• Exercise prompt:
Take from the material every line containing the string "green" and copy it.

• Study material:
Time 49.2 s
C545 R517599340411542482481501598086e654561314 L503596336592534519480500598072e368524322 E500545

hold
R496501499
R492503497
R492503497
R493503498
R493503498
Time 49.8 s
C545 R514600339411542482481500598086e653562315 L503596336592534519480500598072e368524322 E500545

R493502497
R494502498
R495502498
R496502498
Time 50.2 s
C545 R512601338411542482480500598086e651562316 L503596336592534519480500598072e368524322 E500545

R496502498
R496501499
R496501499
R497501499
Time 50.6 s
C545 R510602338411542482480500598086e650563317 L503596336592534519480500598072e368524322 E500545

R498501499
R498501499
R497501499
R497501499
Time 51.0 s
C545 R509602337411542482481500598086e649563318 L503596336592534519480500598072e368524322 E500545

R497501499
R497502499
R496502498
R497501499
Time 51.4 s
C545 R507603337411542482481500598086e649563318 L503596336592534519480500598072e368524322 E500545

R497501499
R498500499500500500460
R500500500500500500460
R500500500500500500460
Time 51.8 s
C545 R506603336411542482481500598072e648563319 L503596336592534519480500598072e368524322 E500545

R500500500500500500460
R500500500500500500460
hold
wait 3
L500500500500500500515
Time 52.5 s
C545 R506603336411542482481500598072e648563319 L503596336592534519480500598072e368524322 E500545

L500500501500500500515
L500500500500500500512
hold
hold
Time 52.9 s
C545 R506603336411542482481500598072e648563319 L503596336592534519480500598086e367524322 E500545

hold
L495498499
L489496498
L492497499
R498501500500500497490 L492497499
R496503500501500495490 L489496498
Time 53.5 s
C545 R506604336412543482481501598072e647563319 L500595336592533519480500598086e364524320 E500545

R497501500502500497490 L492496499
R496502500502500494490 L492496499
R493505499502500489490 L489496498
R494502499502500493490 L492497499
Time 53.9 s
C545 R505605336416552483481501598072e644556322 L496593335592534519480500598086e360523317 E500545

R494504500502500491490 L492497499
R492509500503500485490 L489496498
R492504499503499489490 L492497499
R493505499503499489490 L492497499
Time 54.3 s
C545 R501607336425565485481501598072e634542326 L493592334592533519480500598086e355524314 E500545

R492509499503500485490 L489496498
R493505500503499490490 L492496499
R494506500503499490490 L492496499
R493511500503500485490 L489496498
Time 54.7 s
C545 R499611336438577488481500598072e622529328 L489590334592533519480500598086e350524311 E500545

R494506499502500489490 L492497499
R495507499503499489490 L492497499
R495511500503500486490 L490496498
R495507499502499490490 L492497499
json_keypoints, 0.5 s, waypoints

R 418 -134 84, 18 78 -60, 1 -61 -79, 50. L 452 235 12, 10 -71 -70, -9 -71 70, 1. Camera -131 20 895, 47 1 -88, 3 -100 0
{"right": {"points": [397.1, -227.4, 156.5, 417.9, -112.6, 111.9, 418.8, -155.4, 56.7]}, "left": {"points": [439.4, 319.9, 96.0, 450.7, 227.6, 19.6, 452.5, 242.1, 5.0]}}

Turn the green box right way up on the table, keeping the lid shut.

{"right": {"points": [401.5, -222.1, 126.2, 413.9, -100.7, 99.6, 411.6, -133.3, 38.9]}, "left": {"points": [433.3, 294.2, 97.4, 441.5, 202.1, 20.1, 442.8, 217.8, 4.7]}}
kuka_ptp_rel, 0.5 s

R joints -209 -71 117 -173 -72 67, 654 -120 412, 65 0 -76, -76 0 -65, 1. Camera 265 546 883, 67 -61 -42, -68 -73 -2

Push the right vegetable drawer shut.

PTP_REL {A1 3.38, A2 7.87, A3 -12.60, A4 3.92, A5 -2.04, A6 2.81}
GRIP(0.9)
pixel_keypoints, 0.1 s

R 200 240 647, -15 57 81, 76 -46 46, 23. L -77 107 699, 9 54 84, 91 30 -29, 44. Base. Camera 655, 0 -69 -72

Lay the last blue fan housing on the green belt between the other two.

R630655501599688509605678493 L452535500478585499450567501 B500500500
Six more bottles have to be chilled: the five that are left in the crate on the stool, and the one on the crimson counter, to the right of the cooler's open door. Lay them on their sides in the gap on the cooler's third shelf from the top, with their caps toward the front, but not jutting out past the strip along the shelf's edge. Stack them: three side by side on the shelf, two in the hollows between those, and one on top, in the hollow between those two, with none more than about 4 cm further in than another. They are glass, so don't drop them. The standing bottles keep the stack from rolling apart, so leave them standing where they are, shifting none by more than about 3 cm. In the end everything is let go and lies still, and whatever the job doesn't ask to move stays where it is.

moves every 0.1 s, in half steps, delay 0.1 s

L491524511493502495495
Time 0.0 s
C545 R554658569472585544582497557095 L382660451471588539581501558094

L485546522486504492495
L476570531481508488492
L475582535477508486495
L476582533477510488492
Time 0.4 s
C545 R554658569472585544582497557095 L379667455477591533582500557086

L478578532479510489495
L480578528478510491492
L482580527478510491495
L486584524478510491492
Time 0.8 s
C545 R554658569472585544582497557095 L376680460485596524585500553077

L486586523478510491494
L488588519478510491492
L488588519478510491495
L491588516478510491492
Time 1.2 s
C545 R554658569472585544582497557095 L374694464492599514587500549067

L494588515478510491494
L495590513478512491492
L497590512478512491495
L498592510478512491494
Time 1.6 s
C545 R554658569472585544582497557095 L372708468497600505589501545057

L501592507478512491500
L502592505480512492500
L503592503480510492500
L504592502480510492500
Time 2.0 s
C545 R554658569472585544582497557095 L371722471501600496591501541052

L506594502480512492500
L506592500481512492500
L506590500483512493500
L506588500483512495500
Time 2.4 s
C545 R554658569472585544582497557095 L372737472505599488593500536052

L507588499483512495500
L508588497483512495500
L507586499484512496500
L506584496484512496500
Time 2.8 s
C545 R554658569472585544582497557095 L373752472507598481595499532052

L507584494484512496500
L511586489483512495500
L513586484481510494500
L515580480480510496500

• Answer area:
Turn the green box right way up on the table, keeping the lid shut.
Lay the last blue fan housing on the green belt between the other two.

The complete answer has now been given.